In our culture, "discrimination' has gotten a "bad" or negative definition, because it has so often been associated with racial, or sexual inquality. Equality is an American ideal, so the politically correct definition of discrimination never gets investigated. It is swallowed without thinking about what it might mean.

I am glad that America allows for inviduals to discriminate about thier own values and purposes, otherwise, I would be discriminated against!!

Tuesday, December 21, 2010

Choice and Homosexuality

Today's discussion on the radio concerned homosexuality and the "Don't Ask, Don't Tell" policy. The basic rationale presented was that homosexuality was not appropriate behavior, because the majority does not think it is.

While the military has its "discipline" to consider, I agree that "anything goes" is inappropriate for military behavior! I respect those that serve in our military because of their commitment to the American value of liberty. But, because our country values liberty; how do we fairly evaluate  homosexuality? And what does homosexuality have to do with discipline, choice, or commitment, or how do these values influence how we understand homosexuality?
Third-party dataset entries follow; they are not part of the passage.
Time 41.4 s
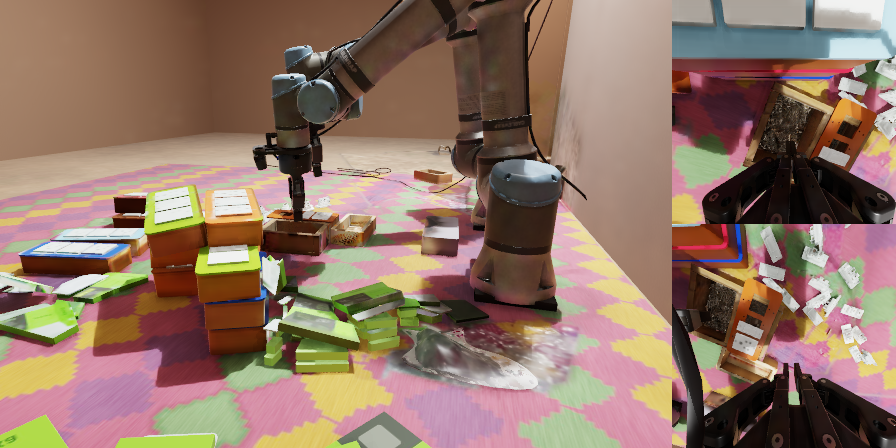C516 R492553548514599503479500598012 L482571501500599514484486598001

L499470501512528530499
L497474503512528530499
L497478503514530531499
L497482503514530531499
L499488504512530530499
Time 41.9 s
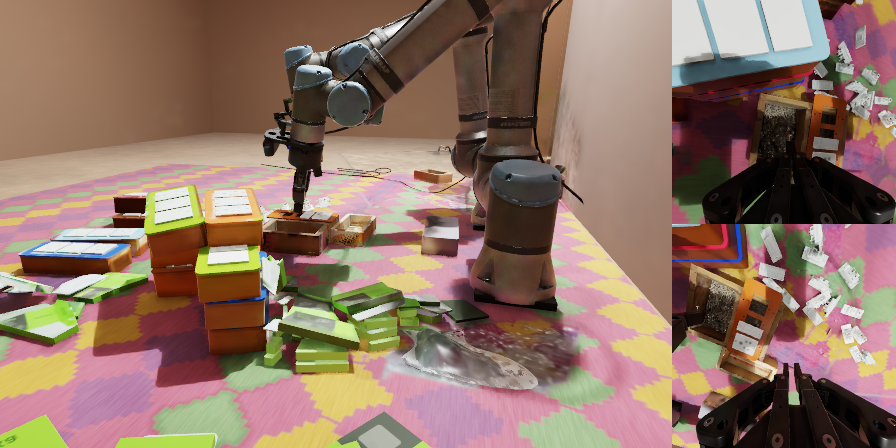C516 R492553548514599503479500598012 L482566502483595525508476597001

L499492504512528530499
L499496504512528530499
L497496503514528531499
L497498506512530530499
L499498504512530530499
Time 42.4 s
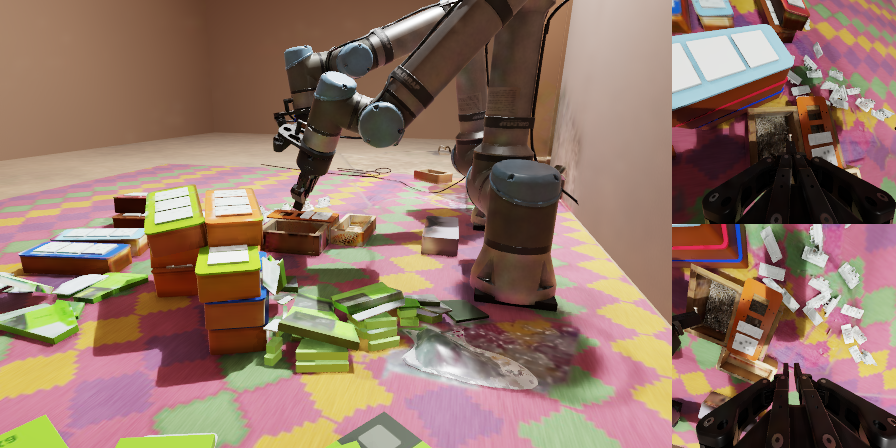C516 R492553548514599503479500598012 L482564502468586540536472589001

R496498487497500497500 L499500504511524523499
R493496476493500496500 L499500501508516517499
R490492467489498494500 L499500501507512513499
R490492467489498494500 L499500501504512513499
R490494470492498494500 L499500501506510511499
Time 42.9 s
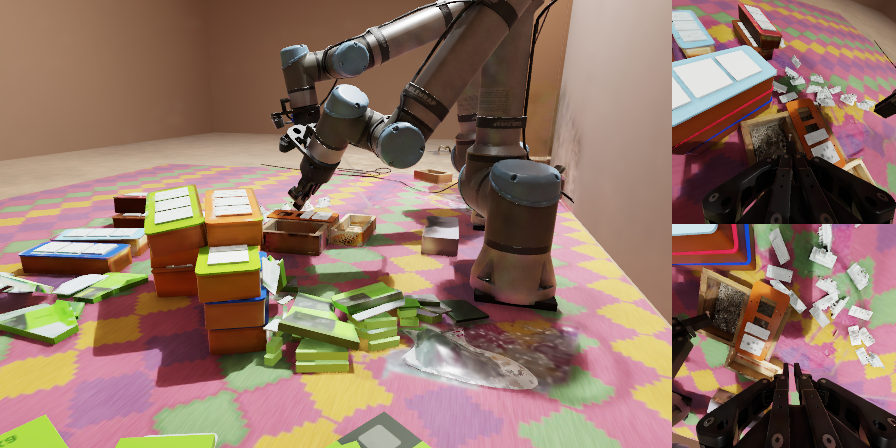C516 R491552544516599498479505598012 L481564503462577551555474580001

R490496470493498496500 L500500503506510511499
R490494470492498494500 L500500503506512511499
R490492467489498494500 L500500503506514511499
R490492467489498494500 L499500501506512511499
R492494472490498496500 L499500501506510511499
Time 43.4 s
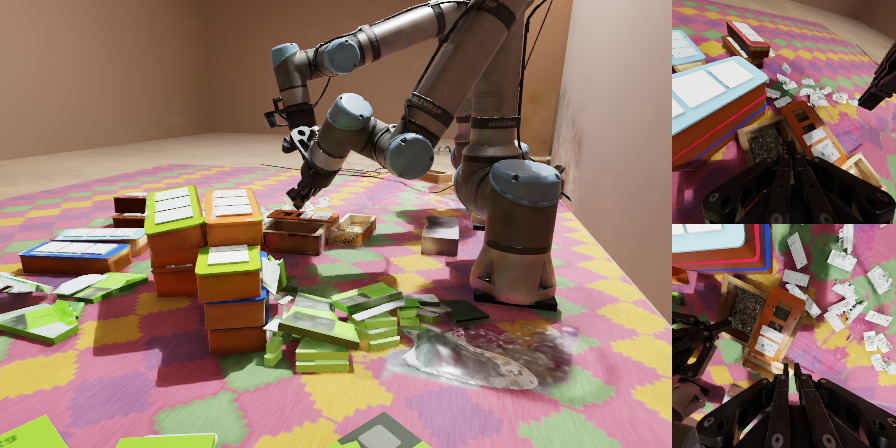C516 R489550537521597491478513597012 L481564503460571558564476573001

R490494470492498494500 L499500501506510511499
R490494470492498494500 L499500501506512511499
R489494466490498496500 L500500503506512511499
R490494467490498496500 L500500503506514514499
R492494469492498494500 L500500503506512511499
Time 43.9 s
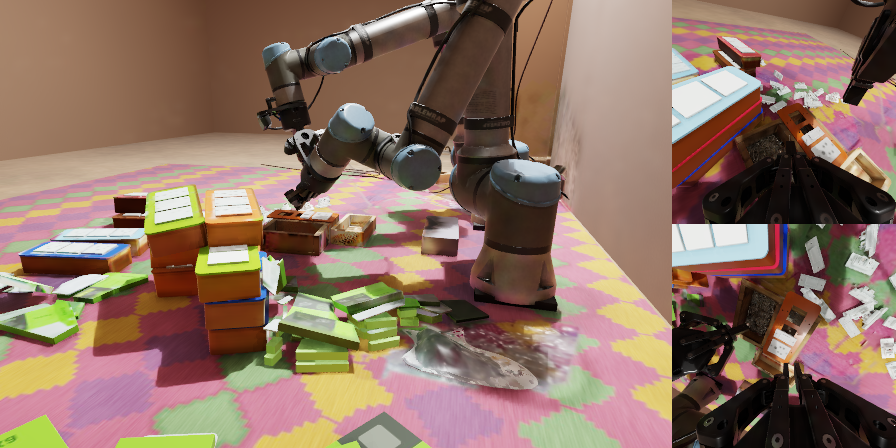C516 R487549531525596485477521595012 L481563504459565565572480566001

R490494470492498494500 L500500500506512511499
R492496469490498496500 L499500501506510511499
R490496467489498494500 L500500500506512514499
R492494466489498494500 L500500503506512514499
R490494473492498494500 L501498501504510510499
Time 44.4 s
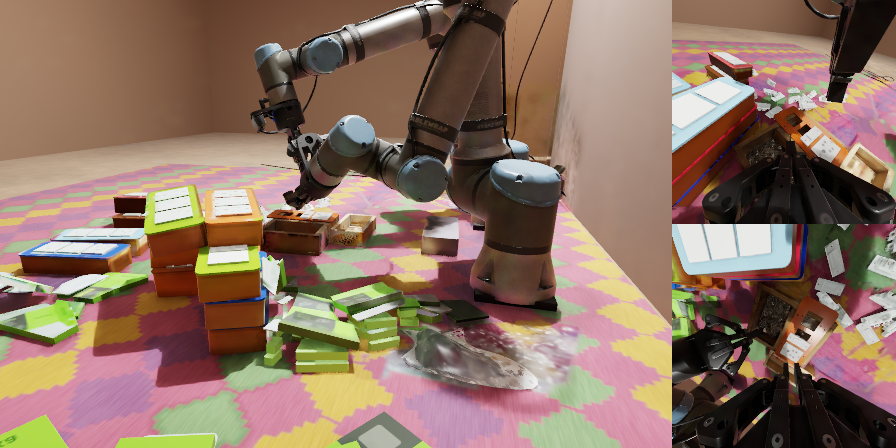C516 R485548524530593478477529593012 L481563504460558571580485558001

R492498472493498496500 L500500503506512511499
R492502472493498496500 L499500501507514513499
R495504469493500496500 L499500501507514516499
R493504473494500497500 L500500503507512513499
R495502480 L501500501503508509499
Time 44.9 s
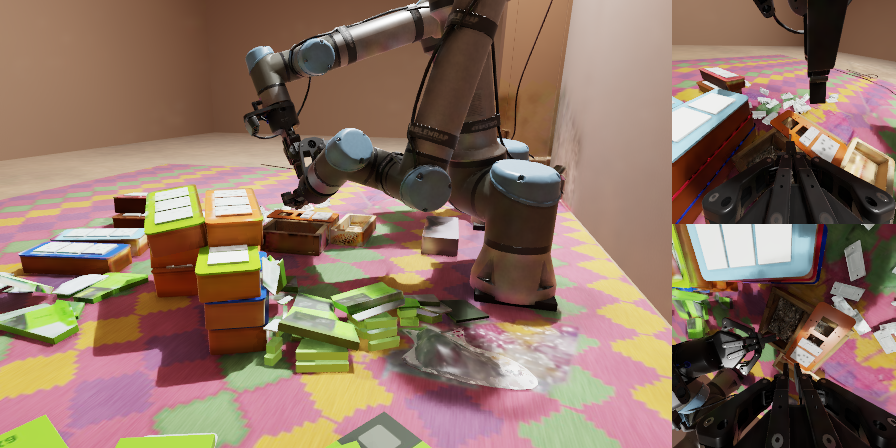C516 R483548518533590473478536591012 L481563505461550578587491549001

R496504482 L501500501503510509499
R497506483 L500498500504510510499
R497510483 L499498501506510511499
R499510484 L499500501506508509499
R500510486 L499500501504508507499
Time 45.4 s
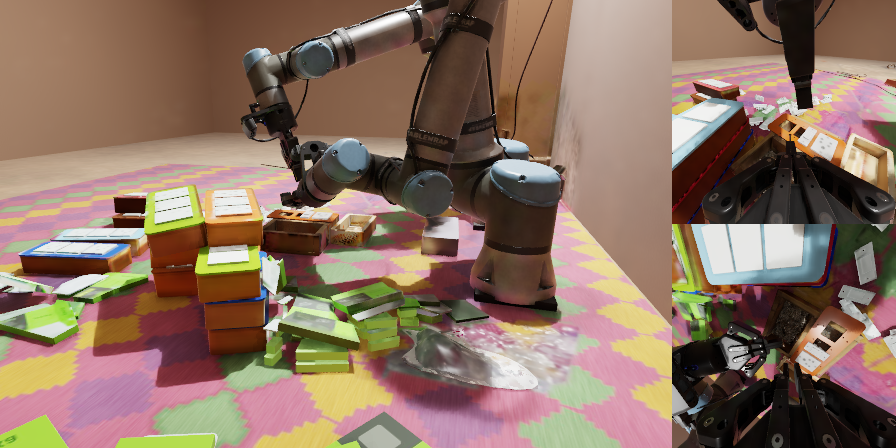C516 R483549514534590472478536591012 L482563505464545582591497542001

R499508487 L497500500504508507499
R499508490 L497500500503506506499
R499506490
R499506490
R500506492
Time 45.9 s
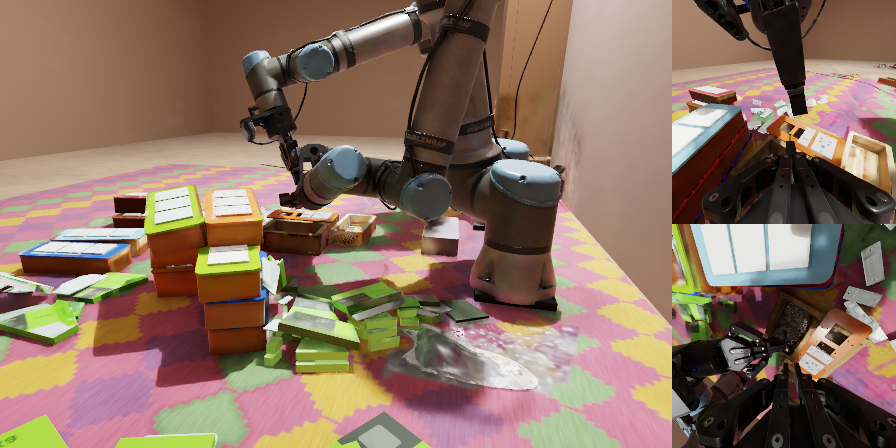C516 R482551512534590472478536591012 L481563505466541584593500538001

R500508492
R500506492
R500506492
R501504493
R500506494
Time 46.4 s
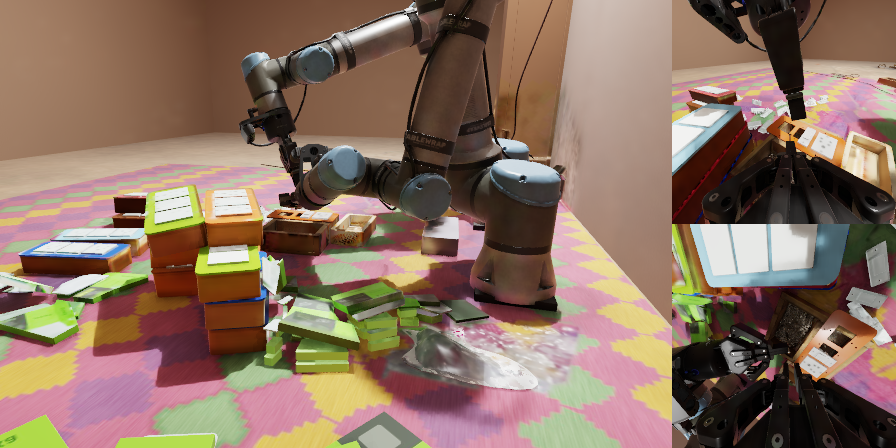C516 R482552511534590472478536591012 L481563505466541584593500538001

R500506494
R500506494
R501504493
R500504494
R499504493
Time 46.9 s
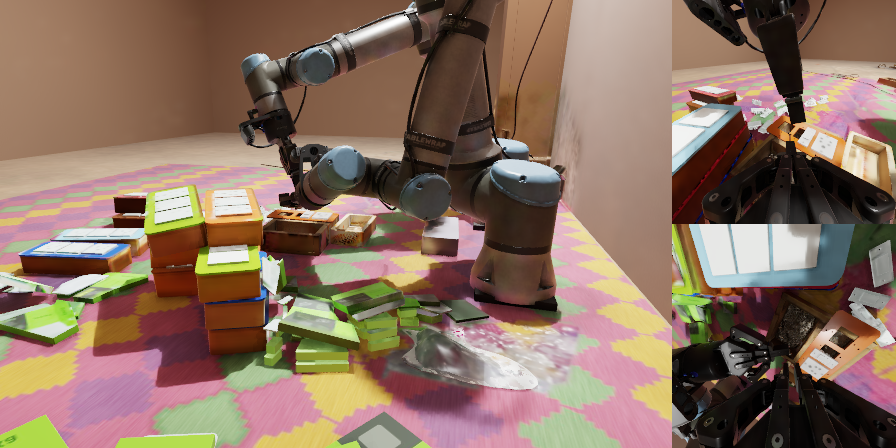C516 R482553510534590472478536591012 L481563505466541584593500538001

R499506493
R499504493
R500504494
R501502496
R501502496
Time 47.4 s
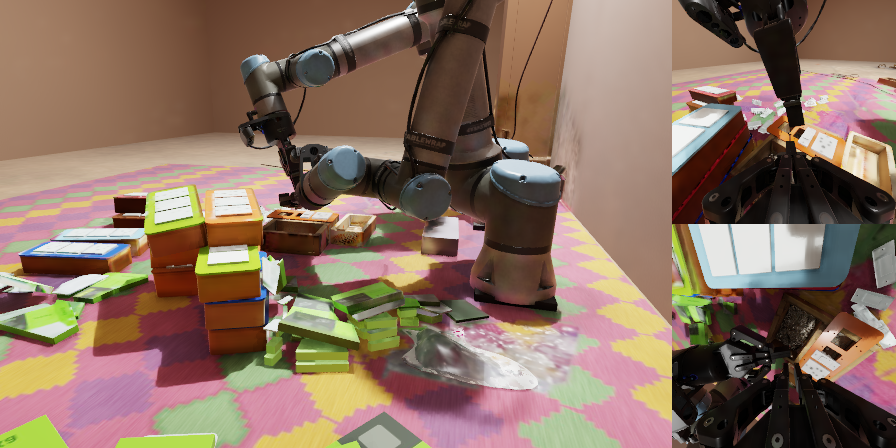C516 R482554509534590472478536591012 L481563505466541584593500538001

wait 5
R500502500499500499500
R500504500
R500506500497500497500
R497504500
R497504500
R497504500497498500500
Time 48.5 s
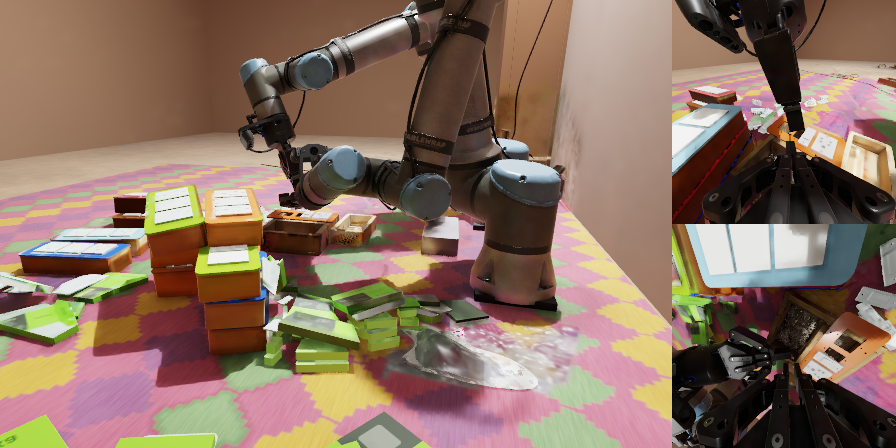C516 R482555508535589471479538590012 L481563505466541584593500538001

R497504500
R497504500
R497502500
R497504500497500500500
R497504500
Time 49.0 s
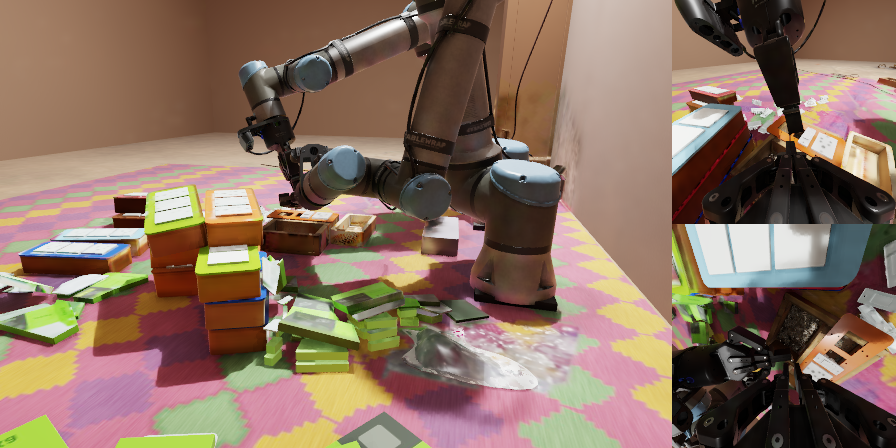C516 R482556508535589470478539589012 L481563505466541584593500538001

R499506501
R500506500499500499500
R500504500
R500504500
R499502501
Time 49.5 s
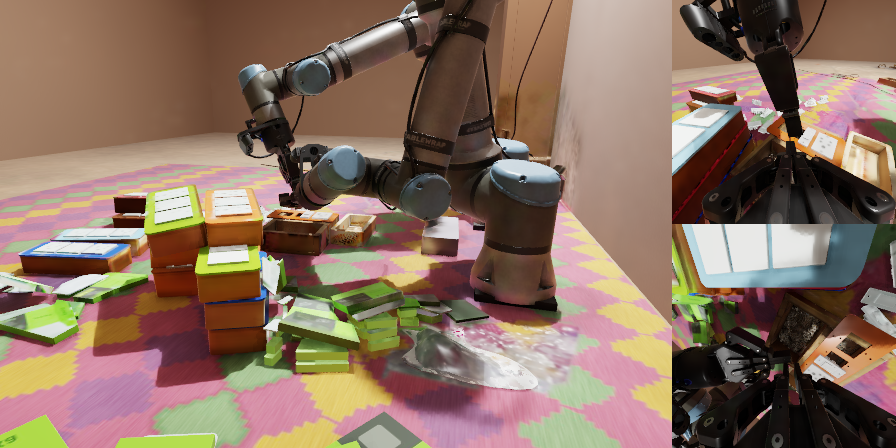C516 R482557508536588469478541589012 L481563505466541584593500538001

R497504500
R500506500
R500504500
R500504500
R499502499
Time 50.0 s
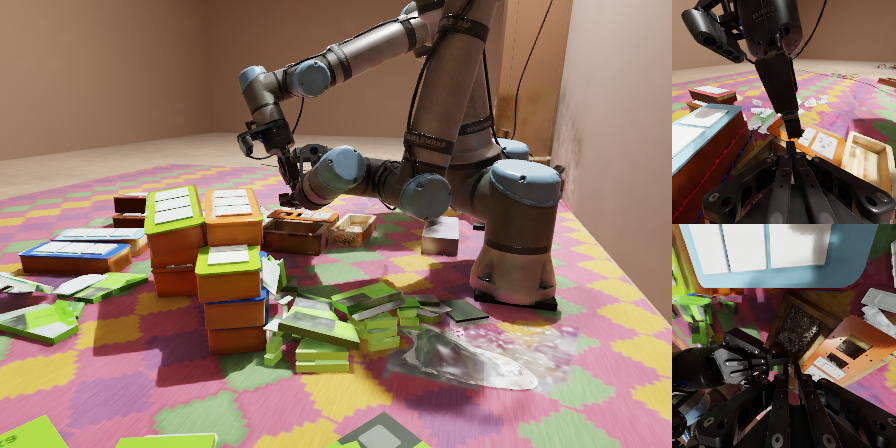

The argument that homosexuality has a "right" to minority status does "not hold water" to some because of "nature's nature". These argue that ethnic identity cannot be used equatably with homosexuality because one's ethinicity is not a choice. I agree that choice is an ultimate distinction and ultimate value when it regards what is appropriate or inappropriate.



Biblicists wouldn't even "go there", as the text bans such behavior, and one shouldn't be allowed "choice" about such matters. There are no compromises on accepting, condoning, or considering such behavior. But, others are not so opinionated. Others who want to hold to a "middle way", of choice, choose to uphold self-discipline, or denial of certain expressions of sexual desire. This argument holds validity because we want to uphold self-discipline,  and fidelity. But is denial of sexual expression appropriate to the homosexual alone, or are there other means to judge appropriate or inappropriate behavior? Is there only "one position" that is  allowable?  How does one judge sexual expression?  Does nature alone guide our judgments? Then, why don't we hold to nature is all of our judgments and not inspired texts? Is there diversity in nature? Are humans only sophisticated animals, who can choose, and don't behave only by instinct? I think so.

Choice is as much about commitment and fidelity to one's chosen partner, as it is about "equal rights" and society's protection. The choice to commit one's life to faithfulness in a given area is an important value to uphold, as it is foundational to integrity, and trust. It is social contract. The right to sexual expression with my chosen partner, means that I forgo others. Social order is maintained, and yet, we have been "liberal" in our understanding of the homosexual. Isn't this really what should control our arguments, what is best for society and why? And shouldn't it be based on rationale, not appeals to irrational beliefs about "God"?

Opponents argue that homosexuals have a promiscous lifestyle which would undermine societial stability for raising children, and limiting sexually transmitted diseases. Although some homosexuals are promiscuous and some spread disease, so do heterosexuals. The issue is not homosexuality, but choices about lifestyle and the values of family and fidelity.

Some argue that homosexual homes are not conducive for child-rearing as it is an inappropriate role model. But, the question should be what represents an appropriate role model? Is one's ability to procreate the only consideration when one argues against homosexuality? What about the heterosexual that cannot have children? Or those that have gotten beyond child-bearing years? Do these have any "right" to sexual expression with their partner? Or is sex only about procreation?

Shouldn't we uphold fidelity to one's partner, as an ultimate value in America, whether hetereosexual or homosexual because this is what benefits society and the children raised in families?

Self-control, character, choice, and commitment are what should be considerations when we evaluate "rights", society and human flourishing.